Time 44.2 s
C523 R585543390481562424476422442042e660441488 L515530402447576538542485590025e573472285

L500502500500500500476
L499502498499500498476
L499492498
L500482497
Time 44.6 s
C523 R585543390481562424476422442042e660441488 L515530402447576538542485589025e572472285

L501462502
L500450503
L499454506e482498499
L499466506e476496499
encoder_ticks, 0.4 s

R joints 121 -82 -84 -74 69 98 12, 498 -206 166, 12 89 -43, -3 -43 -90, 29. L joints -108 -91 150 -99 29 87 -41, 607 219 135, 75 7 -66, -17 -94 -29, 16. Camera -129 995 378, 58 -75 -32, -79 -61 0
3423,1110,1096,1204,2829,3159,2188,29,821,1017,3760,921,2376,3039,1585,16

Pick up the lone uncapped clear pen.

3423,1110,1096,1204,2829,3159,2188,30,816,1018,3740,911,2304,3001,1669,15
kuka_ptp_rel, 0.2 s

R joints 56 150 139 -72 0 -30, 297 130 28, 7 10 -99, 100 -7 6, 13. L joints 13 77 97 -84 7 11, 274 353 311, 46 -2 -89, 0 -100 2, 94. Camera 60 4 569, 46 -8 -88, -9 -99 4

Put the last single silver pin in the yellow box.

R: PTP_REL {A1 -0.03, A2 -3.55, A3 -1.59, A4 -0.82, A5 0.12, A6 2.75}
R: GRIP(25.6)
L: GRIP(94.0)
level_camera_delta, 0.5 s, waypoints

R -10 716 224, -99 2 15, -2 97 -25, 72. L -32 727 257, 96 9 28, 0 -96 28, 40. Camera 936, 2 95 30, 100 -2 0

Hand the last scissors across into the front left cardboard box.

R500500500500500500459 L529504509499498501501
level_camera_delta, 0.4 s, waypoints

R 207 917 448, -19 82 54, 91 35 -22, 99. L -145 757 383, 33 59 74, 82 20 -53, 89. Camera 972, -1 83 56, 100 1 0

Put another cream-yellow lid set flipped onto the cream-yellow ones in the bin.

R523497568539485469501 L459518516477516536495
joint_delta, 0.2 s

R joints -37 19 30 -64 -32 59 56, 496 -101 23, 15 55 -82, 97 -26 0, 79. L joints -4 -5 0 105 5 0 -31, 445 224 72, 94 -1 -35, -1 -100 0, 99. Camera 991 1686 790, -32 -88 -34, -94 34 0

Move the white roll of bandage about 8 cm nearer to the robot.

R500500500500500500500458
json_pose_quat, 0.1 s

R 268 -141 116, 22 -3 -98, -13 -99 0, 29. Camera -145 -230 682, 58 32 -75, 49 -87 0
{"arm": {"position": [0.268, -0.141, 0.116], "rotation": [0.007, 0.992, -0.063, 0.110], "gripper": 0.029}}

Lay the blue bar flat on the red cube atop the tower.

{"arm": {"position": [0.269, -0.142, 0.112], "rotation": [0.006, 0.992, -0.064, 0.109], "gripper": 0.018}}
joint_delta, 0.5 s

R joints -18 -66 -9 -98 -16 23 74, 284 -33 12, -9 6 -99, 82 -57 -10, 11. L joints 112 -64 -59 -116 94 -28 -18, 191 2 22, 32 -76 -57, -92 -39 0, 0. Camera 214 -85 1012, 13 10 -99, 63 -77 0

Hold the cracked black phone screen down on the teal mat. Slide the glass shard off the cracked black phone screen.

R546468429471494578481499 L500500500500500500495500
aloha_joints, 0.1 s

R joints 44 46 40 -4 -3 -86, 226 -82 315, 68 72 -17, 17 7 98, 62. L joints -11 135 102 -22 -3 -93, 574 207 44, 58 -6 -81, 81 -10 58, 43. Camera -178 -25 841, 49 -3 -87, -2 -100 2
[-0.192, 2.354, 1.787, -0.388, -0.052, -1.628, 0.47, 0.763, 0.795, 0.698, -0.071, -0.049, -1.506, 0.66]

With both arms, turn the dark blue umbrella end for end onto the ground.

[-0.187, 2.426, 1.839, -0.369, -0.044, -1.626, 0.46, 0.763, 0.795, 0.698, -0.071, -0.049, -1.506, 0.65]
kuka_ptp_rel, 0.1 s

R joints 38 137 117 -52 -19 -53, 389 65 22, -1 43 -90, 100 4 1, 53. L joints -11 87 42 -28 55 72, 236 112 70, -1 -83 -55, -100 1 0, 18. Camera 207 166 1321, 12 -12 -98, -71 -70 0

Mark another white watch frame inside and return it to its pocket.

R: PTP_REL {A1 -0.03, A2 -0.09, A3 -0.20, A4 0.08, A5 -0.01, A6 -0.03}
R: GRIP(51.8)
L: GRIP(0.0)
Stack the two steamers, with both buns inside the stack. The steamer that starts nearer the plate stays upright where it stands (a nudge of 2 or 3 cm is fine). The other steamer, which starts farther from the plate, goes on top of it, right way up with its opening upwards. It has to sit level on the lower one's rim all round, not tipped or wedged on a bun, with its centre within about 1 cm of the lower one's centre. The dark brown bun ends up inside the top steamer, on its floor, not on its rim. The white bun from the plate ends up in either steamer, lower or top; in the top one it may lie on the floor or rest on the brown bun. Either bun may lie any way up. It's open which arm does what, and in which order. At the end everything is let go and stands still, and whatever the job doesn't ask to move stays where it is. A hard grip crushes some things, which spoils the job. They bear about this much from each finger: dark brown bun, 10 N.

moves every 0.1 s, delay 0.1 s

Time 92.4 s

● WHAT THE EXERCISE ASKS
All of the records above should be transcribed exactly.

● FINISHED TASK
Time 44.2 s
C523 R585543390481562424476422442042e660441488 L515530402447576538542485590025e573472285

L500502500500500500476
L499502498499500498476
L499492498
L500482497
Time 44.6 s
C523 R585543390481562424476422442042e660441488 L515530402447576538542485589025e572472285

L501462502
L500450503
L499454506e482498499
L499466506e476496499
encoder_ticks, 0.4 s

R joints 121 -82 -84 -74 69 98 12, 498 -206 166, 12 89 -43, -3 -43 -90, 29. L joints -108 -91 150 -99 29 87 -41, 607 219 135, 75 7 -66, -17 -94 -29, 16. Camera -129 995 378, 58 -75 -32, -79 -61 0
3423,1110,1096,1204,2829,3159,2188,29,821,1017,3760,921,2376,3039,1585,16

Pick up the lone uncapped clear pen.

3423,1110,1096,1204,2829,3159,2188,30,816,1018,3740,911,2304,3001,1669,15
kuka_ptp_rel, 0.2 s

R joints 56 150 139 -72 0 -30, 297 130 28, 7 10 -99, 100 -7 6, 13. L joints 13 77 97 -84 7 11, 274 353 311, 46 -2 -89, 0 -100 2, 94. Camera 60 4 569, 46 -8 -88, -9 -99 4

Put the last single silver pin in the yellow box.

R: PTP_REL {A1 -0.03, A2 -3.55, A3 -1.59, A4 -0.82, A5 0.12, A6 2.75}
R: GRIP(25.6)
L: GRIP(94.0)
level_camera_delta, 0.5 s, waypoints

R -10 716 224, -99 2 15, -2 97 -25, 72. L -32 727 257, 96 9 28, 0 -96 28, 40. Camera 936, 2 95 30, 100 -2 0

Hand the last scissors across into the front left cardboard box.

R500500500500500500459 L529504509499498501501
level_camera_delta, 0.4 s, waypoints

R 207 917 448, -19 82 54, 91 35 -22, 99. L -145 757 383, 33 59 74, 82 20 -53, 89. Camera 972, -1 83 56, 100 1 0

Put another cream-yellow lid set flipped onto the cream-yellow ones in the bin.

R523497568539485469501 L459518516477516536495
joint_delta, 0.2 s

R joints -37 19 30 -64 -32 59 56, 496 -101 23, 15 55 -82, 97 -26 0, 79. L joints -4 -5 0 105 5 0 -31, 445 224 72, 94 -1 -35, -1 -100 0, 99. Camera 991 1686 790, -32 -88 -34, -94 34 0

Move the white roll of bandage about 8 cm nearer to the robot.

R500500500500500500500458
json_pose_quat, 0.1 s

R 268 -141 116, 22 -3 -98, -13 -99 0, 29. Camera -145 -230 682, 58 32 -75, 49 -87 0
{"arm": {"position": [0.268, -0.141, 0.116], "rotation": [0.007, 0.992, -0.063, 0.110], "gripper": 0.029}}

Lay the blue bar flat on the red cube atop the tower.

{"arm": {"position": [0.269, -0.142, 0.112], "rotation": [0.006, 0.992, -0.064, 0.109], "gripper": 0.018}}
joint_delta, 0.5 s

R joints -18 -66 -9 -98 -16 23 74, 284 -33 12, -9 6 -99, 82 -57 -10, 11. L joints 112 -64 -59 -116 94 -28 -18, 191 2 22, 32 -76 -57, -92 -39 0, 0. Camera 214 -85 1012, 13 10 -99, 63 -77 0

Hold the cracked black phone screen down on the teal mat. Slide the glass shard off the cracked black phone screen.

R546468429471494578481499 L500500500500500500495500
aloha_joints, 0.1 s

R joints 44 46 40 -4 -3 -86, 226 -82 315, 68 72 -17, 17 7 98, 62. L joints -11 135 102 -22 -3 -93, 574 207 44, 58 -6 -81, 81 -10 58, 43. Camera -178 -25 841, 49 -3 -87, -2 -100 2
[-0.192, 2.354, 1.787, -0.388, -0.052, -1.628, 0.47, 0.763, 0.795, 0.698, -0.071, -0.049, -1.506, 0.66]

With both arms, turn the dark blue umbrella end for end onto the ground.

[-0.187, 2.426, 1.839, -0.369, -0.044, -1.626, 0.46, 0.763, 0.795, 0.698, -0.071, -0.049, -1.506, 0.65]
kuka_ptp_rel, 0.1 s

R joints 38 137 117 -52 -19 -53, 389 65 22, -1 43 -90, 100 4 1, 53. L joints -11 87 42 -28 55 72, 236 112 70, -1 -83 -55, -100 1 0, 18. Camera 207 166 1321, 12 -12 -98, -71 -70 0

Mark another white watch frame inside and return it to its pocket.

R: PTP_REL {A1 -0.03, A2 -0.09, A3 -0.20, A4 0.08, A5 -0.01, A6 -0.03}
R: GRIP(51.8)
L: GRIP(0.0)
Stack the two steamers, with both buns inside the stack. The steamer that starts nearer the plate stays upright where it stands (a nudge of 2 or 3 cm is fine). The other steamer, which starts farther from the plate, goes on top of it, right way up with its opening upwards. It has to sit level on the lower one's rim all round, not tipped or wedged on a bun, with its centre within about 1 cm of the lower one's centre. The dark brown bun ends up inside the top steamer, on its floor, not on its rim. The white bun from the plate ends up in either steamer, lower or top; in the top one it may lie on the floor or rest on the brown bun. Either bun may lie any way up. It's open which arm does what, and in which order. At the end everything is let go and stands still, and whatever the job doesn't ask to move stays where it is. A hard grip crushes some things, which spoils the job. They bear about this much from each finger: dark brown bun, 10 N.

moves every 0.1 s, delay 0.1 s

Time 92.4 s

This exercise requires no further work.